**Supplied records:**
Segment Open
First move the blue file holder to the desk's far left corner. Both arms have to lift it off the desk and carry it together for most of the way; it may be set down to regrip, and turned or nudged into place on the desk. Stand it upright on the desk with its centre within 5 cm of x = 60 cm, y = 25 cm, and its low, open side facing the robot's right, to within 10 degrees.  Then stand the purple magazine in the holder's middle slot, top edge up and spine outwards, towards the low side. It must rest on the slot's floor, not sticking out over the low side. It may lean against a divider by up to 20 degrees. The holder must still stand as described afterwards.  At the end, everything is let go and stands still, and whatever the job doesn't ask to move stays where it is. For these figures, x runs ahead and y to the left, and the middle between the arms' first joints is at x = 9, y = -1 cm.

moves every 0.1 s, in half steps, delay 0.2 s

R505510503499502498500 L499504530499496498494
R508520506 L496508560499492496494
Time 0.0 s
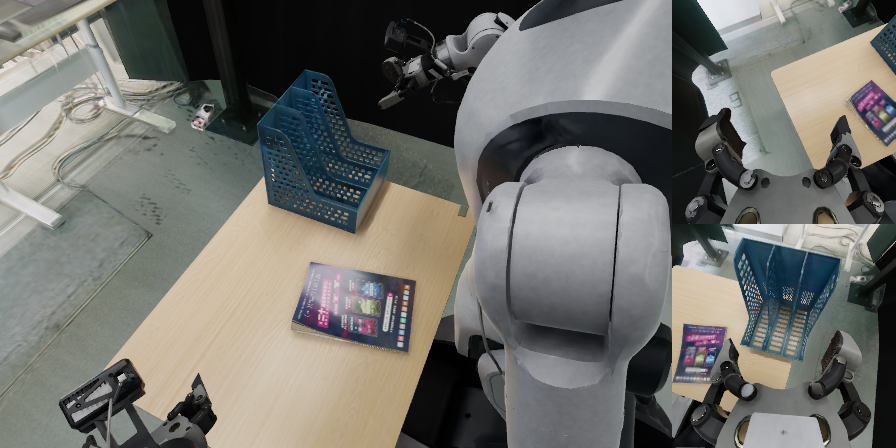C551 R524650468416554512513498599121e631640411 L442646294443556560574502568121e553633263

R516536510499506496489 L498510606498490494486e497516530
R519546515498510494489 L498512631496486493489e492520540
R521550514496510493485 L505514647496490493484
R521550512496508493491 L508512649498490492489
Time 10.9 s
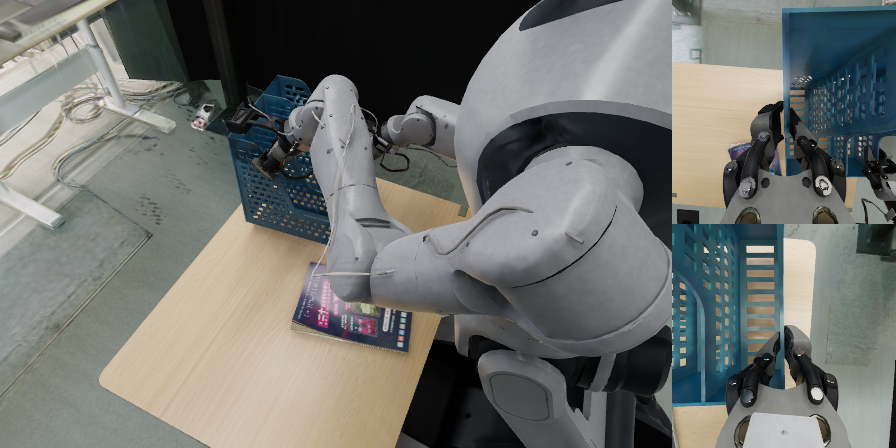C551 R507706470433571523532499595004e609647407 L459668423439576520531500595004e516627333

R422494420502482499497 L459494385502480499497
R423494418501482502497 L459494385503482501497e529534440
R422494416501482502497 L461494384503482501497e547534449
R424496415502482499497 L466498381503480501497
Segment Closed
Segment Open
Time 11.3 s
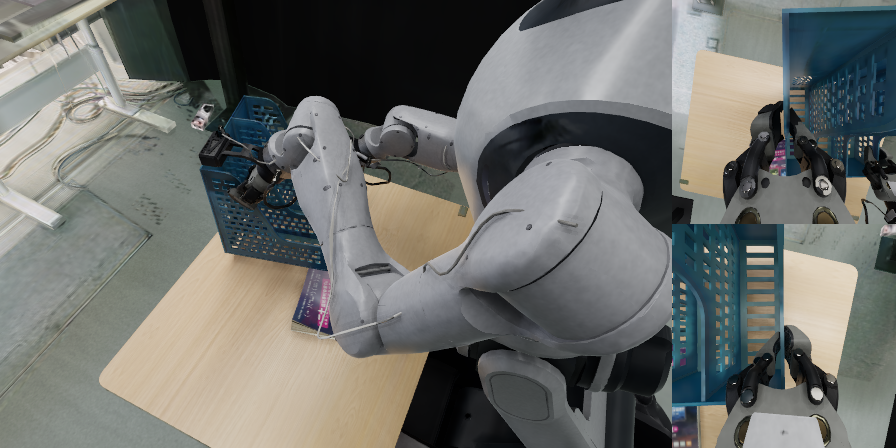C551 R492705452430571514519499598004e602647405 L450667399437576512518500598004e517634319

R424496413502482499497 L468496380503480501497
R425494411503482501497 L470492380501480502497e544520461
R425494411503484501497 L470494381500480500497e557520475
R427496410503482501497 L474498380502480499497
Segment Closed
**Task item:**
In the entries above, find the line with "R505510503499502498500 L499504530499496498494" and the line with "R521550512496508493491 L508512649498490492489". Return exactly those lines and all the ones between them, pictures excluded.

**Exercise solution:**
R505510503499502498500 L499504530499496498494
R508520506 L496508560499492496494
Time 0.0 s
C551 R524650468416554512513498599121e631640411 L442646294443556560574502568121e553633263

R516536510499506496489 L498510606498490494486e497516530
R519546515498510494489 L498512631496486493489e492520540
R521550514496510493485 L505514647496490493484
R521550512496508493491 L508512649498490492489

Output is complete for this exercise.